De nuestras muchas visitas a la montaña de luz, a la ciudad de la luz, habíamos ido
encontrando muchas inscripciones en una extraña escritura que se hacía en la piedra y
cada día que allí íbamos nos volvíamos con alguna de esas palabras escrita en una
tablilla. Con el tiempo fuimos encontrando algunos viajeros que nos explicaban qué
querían decir esas palabras y así fuimos aprendiendo esa lengua que dicen hablaban
los antiguos romanos, que, según parece, en otro tiempo, habitaron nuestra ya
querida ciudad de la luz.
De este modo aprendimos mucho sobre la vieja ciudad, que antes temíamos, pero que
ahora amamos.
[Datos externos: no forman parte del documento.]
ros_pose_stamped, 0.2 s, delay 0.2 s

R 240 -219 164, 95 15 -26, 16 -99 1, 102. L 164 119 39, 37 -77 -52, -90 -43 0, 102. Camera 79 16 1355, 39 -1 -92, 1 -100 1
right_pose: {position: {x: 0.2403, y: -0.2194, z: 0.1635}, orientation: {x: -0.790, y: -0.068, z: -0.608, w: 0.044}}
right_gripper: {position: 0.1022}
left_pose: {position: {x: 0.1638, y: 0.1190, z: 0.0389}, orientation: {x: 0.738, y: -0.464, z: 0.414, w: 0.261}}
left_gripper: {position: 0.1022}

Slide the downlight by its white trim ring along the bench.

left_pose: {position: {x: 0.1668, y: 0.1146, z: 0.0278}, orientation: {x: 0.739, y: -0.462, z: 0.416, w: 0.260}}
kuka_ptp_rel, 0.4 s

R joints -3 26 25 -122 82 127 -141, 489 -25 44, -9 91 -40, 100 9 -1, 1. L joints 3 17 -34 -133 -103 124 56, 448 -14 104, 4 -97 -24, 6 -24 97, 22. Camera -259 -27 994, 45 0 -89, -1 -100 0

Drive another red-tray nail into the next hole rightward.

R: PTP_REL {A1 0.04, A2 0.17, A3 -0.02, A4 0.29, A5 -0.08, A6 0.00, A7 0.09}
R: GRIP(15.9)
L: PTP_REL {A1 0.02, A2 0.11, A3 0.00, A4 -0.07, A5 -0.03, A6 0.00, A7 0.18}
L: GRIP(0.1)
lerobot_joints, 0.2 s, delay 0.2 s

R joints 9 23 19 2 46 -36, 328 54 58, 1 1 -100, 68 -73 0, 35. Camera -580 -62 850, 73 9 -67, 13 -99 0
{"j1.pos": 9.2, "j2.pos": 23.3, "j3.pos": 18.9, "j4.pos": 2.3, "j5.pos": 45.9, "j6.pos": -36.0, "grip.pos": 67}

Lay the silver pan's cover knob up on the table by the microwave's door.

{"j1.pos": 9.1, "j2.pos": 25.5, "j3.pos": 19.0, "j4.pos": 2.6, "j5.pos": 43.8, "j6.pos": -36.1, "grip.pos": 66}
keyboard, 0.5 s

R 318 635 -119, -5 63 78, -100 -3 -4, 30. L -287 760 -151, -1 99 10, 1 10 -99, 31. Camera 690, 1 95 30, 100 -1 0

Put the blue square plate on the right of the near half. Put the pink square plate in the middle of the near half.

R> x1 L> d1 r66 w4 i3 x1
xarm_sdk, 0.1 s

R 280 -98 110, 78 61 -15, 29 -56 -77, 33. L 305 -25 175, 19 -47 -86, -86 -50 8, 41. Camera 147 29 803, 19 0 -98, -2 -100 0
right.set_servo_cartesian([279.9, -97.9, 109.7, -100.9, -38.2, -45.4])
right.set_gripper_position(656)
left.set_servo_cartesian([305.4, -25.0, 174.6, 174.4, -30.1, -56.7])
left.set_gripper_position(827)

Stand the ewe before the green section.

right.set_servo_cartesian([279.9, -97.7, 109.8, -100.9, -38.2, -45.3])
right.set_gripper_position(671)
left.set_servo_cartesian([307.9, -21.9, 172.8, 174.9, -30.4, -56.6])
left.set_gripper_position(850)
Fuimos reuniendo tablillas y descifrando inscripciones y así,
preparando una visita para nuestros amigos de manera que ellos también supieran
muchas cosas sobre aquella urbe que como dicen los romanos resultó llamarse
Lucentum.
Con este propósito, una
mañana, un tanto nublosa
pero muy calurosa, después
del ritual del baño en la
playa, nos dirigimos con
nuestros amigos hasta la
cima de la colina, entramos
por la puerta de Oriente que tiempo atrás había descubierto mi hermana y al paso
fuimos explicando a nuestros amigos lo que allí había: foros, termas, domus, peristilos
y cisternas. Eran las palabras que salían a nuestro encuentro para así, sin pretenderlo,
inaugurar el oficio de ser guía.
Al final de nuestro recorrido y frente a la torre del toro, como así dimos en nombrarla,
todos juntos iniciamos la ceremonia de constituirnos en Orden, tal y como nos había
sugerido una chica cristiana, que se hacía según sus costumbres. Acordamos
conocernos como la Orden del Toro, todos sus miembros pasamos a ser los guardianes
de Lucentum y nuestro gran maestro el pequeño Popilio-Abdul.